Our study has revealed a novel mechanism through which cortisol confers its immunosuppressive action. We have found that cortisol induces the expression of miR-143/miR-145 cluster in macrophages, which then alters glucose metabolism to affect their polarization state. MicroRNAs have emerged as a novel class of gene regulators playing important roles in maintaining cellular homeostasis (30, 31, 32). Consequently, aberrant expression of miRNAs is associated with various pathophysiological conditions such as cancer, heart diseases, neurodegenerative diseases, diabetes, etc. (33, 34, 35, 36). It has been estimated that an individual miRNA molecule possesses the capability to target approximately 200 distinct transcripts (37). Depending on the target gene transcript, miRNAs modulate processes like cell signaling, cellular differentiation, inflammation, energy metabolism, immune evasion, chemoresistance, angiogenesis, etc. (38, 39, 40, 41, 42, 43).

The regulation of miRNA expression occurs at the transcriptional and post-transcriptional processing levels such as pri-miRNA processing to mature miRNA by pri-miRNA editing (44, 45, 46). It is also shown that the changes in the cellular environment can modulate the expression of miRNAs through altered cell signaling (47, 48). Macrophages are highly plastic and acquire a polarization state depending upon the external stimuli from the surrounding environment. It has been shown that the infection of macrophages with mycobacterium induces miR-155 expression, which reduces the nitric oxide-dependent anti-mycobacterial activity. Transfecting the macrophages with miR-155 inhibitor leads to the rescue of nitric oxide synthesis, thus reducing mycobacterial burden (49). Interestingly, in another report, LPS-induced miR-146a has been shown to downregulate IL-6 production in macrophages suggesting that it may have a broader impact through stromal remodeling (50). Altered expression of miR-142-3p, miR-30b, and miR-24 during monocyte-to-macrophage differentiation is also shown to regulate the phagocytic activity of macrophages as well as the release of cytokines (51). Along these lines, our findings showing induction of miR-143-3p and miR-145-5p by cortisol are significant in understanding how the hormonal imbalance under stress could affect macrophage function through miRNA expression.

Classically activated macrophages (M1) could be activated by IFNγ released by Th1 cells or NK cells or by exposure to lipopolysaccharide, a component of the bacterial membrane (52, 53). Similarly, exposure of macrophages to IL-4 secretion from Th2 cells or cancer cells results in their alternate activation or M2 polarization (52, 54, 55). It is shown that the metabolic alterations accompany these functional and phenotypic changes in macrophages. The M1 macrophages rely more on glycolytic metabolism than M2 macrophages causing an enhanced production of NADPH, which is then utilized by enzymes, such as NADPH oxidase, resulting in the production of reactive oxygen species and reactive nitrogen species to neutralize the pathogens (56, 57). These alterations also induce the synthesis and secretion of inflammatory cytokines (58, 59). On the contrary, M2 macrophages rely primarily on OXPHOS sustained through TCA anaplerosis via FAO and glutamine metabolism (60). However, what triggers these metabolic changes in the macrophages has not been completely understood. In that regard, our findings bring novel insight by demonstrating the role of miR-143-3p and miR-145-5p in altered glucose metabolism through the negative regulation of HK2 and ADPGK, respectively. This is interesting as in another study, tumor-derived exosomal miRNA let-7a is shown to affect insulin-Akt-mTOR pathway increasing OXPHOS metabolism and M2 polarization under hypoxia conditions (61). Thus, it appears that macrophages can employ different mechanisms to affect their polarization state.

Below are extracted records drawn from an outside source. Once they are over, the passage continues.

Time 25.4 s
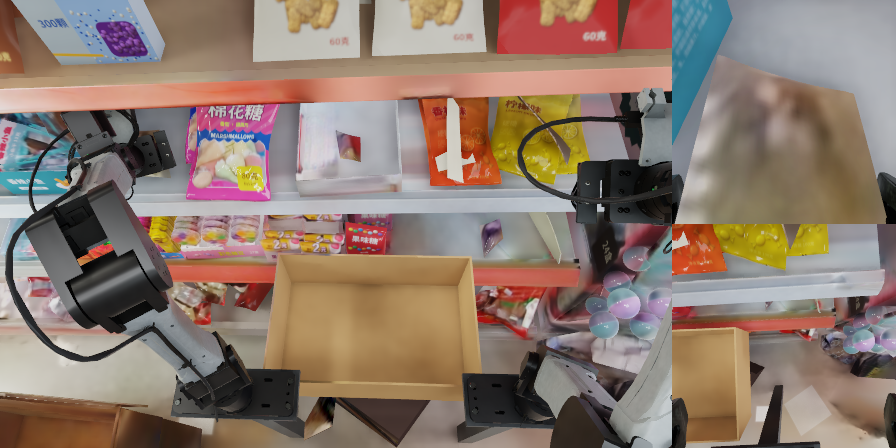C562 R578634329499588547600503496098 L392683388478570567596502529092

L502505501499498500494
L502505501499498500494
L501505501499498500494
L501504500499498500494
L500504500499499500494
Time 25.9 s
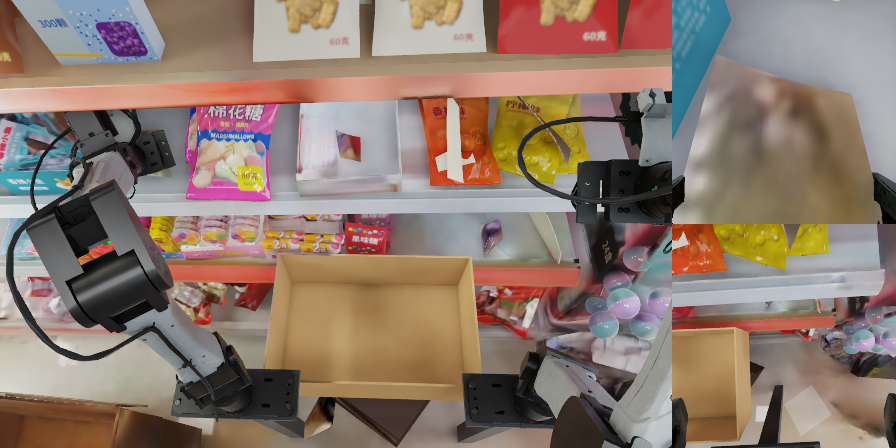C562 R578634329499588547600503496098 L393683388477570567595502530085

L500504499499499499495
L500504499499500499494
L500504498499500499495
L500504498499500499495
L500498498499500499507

HK2 catalyzes the formation of glucose-6-phosphate from glucose by utilizing ATP as a source for phosphate transfer to glucose, whereas ADPGK uses ADP as a phosphate donor (62, 63). It has been reported that HK2 expression in immune cells is positively correlated with higher immune cell infiltration in the tumor microenvironment (TME) (64). HK2 is also required for bacterial peptidoglycan detection by macrophages (65), and the functions of the microglial (66) and activated T-cells (67). It is also required for the production of inflammatory cytokines by macrophages (68). Genome-wide analysis has suggested the predominant expression of ADPGK in hematopoietic lineages, such as macrophages, T and B cells, dendritic cells, and monocytes (29). It is involved in T-cell activation by enhancing glycolysis (69). These prior observations along with our findings show that HK2 and ADPGK expression is required for immune cell activation and certainly for the M1 polarization of the macrophages.

The glycolysis in M1 polarized macrophages is crucial for pro-inflammatory phenotypes, phagocytosis, secretion of inflammatory cytokines, and ROS production (56, 59, 70). The TCA cycle in M1 macrophages has two break points resulting in the accumulation of itaconic acid and succinic acid. Conversely, the M2 macrophages have a functional TCA cycle and are more dependent on OXPHOS (56). Our data show that although cortisol reduces the glycolysis through microRNA-mediated repression of HK2 and ADPGK, OXPHOS maintenance and M2 polarization depended on cortisol-induced expression of FAO pathway enzyme, CPT2, and glutaminolysis pathway enzyme, GLS. Another important enzyme of the glutaminolysis pathway, glutamine synthase, has been shown to prime macrophage polarization towards the M2 phenotype (71). Glucocorticoid was shown to induce the expression of glutamine synthase in osteoblastic cells and human leukemic cells (72, 73).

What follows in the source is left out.